Na sequência, a flexibilização das exigências de conteúdo local no setor de óleo e gás a partir de 2017 assegurou, na prática, que as contratações seguintes de unidades de produção offshore fossem feitas fora do país. Hoje, os sete novos FPSOs encomendados pela Petrobras estão em construção na Ásia.

Outro reflexo dos bloqueios cautelares se deu no segmento de manutenção de plataformas marítimas. Até 2015, esse mercado era dominado pela UTC e pela Ocyan (então Odebrecht Óleo e Gás – OOG), que detinham os maiores contratos de construção e montagem (C&M) offshore da Petrobras, além da Skanska, Iesa e MPE. Nos anos seguintes, ganharam espaço empresas como a C.S.E. Engenharia, adquirida pela norueguesa Aker Solutions, a portuguesa Mota Engil Engenharia, a espanhola Cobra, a OEngenharia (antiga Orteng, adquirida pelo grupo francês Vinci Energies), além de brasileiras como a Imetame Metalmecânica, Estrutural Engenharia, Elos Engenharia, G&E Manutenção e Serviços, Elfe O&G e Mazza Engenharia.

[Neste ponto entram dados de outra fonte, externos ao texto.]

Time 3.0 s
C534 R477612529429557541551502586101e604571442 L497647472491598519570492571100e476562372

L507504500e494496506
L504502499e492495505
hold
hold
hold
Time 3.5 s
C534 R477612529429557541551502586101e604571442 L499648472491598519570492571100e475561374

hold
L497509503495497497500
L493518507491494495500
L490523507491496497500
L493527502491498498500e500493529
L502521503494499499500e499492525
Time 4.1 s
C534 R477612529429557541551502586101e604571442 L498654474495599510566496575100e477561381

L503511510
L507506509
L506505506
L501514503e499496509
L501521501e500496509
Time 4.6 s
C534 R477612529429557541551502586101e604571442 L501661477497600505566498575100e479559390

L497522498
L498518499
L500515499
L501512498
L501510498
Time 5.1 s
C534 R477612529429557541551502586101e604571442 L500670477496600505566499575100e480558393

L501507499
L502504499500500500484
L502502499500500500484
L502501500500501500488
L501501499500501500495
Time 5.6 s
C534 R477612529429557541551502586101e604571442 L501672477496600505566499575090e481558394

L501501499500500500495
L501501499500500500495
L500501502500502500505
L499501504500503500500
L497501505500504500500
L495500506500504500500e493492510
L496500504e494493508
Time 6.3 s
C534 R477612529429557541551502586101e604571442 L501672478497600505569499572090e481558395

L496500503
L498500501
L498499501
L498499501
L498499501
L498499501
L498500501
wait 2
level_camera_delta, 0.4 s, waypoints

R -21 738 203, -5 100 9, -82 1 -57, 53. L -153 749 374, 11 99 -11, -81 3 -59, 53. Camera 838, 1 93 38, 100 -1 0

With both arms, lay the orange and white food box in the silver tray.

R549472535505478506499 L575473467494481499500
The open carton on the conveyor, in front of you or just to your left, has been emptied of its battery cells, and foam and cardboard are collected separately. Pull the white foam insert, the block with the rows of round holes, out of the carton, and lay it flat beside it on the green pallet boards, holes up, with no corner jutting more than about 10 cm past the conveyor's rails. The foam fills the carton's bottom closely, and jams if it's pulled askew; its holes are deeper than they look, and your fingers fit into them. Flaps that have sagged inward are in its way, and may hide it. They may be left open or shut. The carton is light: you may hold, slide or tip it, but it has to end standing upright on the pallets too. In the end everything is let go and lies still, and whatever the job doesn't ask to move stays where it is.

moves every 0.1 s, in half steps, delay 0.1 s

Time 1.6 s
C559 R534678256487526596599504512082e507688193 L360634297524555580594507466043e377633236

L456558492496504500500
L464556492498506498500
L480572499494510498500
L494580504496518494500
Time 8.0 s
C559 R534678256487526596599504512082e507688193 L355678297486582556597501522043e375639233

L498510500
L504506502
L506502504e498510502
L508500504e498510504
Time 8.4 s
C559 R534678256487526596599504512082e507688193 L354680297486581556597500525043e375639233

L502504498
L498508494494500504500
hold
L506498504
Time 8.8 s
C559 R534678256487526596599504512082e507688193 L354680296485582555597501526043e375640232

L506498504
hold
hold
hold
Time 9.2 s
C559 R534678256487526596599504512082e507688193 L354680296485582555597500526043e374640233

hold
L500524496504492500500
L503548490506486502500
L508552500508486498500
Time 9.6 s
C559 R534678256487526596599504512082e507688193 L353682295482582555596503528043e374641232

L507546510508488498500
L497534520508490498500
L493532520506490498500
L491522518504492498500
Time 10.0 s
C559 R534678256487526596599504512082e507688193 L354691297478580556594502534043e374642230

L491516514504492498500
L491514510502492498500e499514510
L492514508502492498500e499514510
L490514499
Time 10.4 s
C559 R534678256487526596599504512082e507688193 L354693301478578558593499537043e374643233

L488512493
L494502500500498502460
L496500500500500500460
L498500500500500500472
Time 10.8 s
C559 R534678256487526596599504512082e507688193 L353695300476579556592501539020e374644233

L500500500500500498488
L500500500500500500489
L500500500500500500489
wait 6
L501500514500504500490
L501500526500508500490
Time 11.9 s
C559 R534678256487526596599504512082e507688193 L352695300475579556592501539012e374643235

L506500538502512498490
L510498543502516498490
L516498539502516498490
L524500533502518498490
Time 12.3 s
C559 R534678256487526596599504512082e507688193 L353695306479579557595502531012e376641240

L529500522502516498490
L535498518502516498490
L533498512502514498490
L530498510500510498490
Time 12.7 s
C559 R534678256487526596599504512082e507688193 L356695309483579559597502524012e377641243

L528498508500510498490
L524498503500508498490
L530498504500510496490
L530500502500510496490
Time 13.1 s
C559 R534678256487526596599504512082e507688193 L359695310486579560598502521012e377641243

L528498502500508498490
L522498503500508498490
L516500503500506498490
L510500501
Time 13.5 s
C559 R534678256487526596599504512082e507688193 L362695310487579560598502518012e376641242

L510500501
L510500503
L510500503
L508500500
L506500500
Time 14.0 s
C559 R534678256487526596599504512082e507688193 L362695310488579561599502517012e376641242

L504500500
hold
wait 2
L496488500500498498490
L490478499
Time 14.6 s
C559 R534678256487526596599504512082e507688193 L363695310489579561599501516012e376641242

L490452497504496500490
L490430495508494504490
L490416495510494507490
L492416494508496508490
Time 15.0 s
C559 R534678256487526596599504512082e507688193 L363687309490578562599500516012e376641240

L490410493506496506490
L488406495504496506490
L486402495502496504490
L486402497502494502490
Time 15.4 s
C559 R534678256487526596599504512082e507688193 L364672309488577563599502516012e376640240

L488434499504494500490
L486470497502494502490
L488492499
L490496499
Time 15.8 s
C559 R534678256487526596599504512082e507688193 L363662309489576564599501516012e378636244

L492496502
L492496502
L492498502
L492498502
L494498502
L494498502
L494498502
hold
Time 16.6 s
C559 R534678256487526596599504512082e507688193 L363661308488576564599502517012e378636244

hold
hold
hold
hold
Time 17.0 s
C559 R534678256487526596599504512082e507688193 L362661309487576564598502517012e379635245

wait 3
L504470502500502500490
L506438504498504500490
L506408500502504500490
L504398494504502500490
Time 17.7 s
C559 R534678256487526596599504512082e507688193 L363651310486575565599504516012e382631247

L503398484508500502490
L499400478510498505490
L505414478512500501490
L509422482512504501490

No mid/downstream, um caso emblemático foi o da licitação da Unidade de Processamento de Gás Natural (UPGN) do Comperj, em Itaboraí (RJ), em 2017, para a qual a Petrobras contratou apenas empresas estrangeiras. Para justificar a exclusão de empreiteiras nacionais, a petroleira argumentou, na época, que 20 das maiores empresas de engenharia do país estavam impedidas de participar da licitação por envolvimento na Lava Jato. A concorrência foi vencida pelo grupo chinês Shandong Kerui, em consórcio com a brasileira Método Potencial, já que os contratos com estrangeiros exigem um parceiro nacional.

Quem está dando a volta por cima é a UTC Engenharia, agora sob o nome de Heftos Óleo e Gás. Cerca de dois anos e meio após o fim de seu bloqueio cautelar, no início de 2018, a empresa fechou, nos últimos três meses, dois contratos com a Petrobras – um de R$ 60 milhões para modernização de uma unidade de recuperação de enxofre da Refinaria Gabriel Passos (Regap) e outro de R$ 297 milhões para serviços de manutenção de plataformas na bacia de Campos – e um com a Trident Energy para manutenção das plataformas dos polos de Pampo e Enchova.

A empresa foi uma das 14 que apresentaram propostas comerciais em uma licitação promovida pela Petrobras para contratar serviços de construção civil e montagem eletromecânica de uma unidade de diesel da Reduc (RJ). Entre as demais participantes estão a Empresa Construtora Brasil, que ofertou o menor preço no certame, Engecampo, OEngenharia, Toyo Setal, Método Potencial e Norteng Engenharia.

E&P

Apenas três das 23 empreiteiras bloqueadas atuam na área de exploração e produção (E&P). 

Por meio da Ocyan, o grupo Odebrecht opera uma frota de cinco sondas de perfuração e dois FPSOs, em parceria com a Altera (ex-Teekay Offshore). Até 2019, era parte de uma joint venture com a TechnipFMC que operava embarcações de lançamento de dutos submarinos (PLSVs).

Pela Enauta (antiga QGEP), a Queiroz Galvão opera ou tem participações em ativos exploratórios e de produção, como os campos de Atlanta e Manati, enquanto, pela Constellation (ex-QGOG), opera oito sondas offshore e nove terrestres.

Ambas estão, hoje, em uma situação relativamente confortável, com boa parte de sua frota contratada pela Petrobras. A longa duração dos contratos de sondas e FPSOs deu fôlego às empresas para atravessar o período de bloqueio cautelar e as crises do barril de 2014-2016 e deste ano.

Já a Schahin (atual Base) teve sua falência decretada em 2018 após o não cumprimento das metas de seu plano de recuperação judicial impetrado dois anos antes. Em 2015, a Petrobras rescindiu cinco contratos de sondas de perfuração fretadas pela companhia, o que praticamente inviabilizou sua recuperação.

O Brasil pecou ao optar por punir as empresas investigadas pela Lava Jato em vez dos indivíduos diretamente envolvidos nos crimes, quanto mais em um setor tão estratégico como o da engenharia, pelo qual o Brasil vinha ganhando projeção internacional na América Latina e África.

Agora, aquelas que sobreviveram ao bloqueio cautelar tentam se restabelecer no setor de óleo e gás, mas em um cenário de maior competição, com novos players internacionais. Sem uma política de conteúdo local robusta na construção naval e offshore, devem se concentrar na manutenção de plataformas e em obras em refinarias e ativos de logística e gás natural, à exceção da Odebrecht e Queiroz Galvão, que seguem firmes na operação de sondas e plataformas.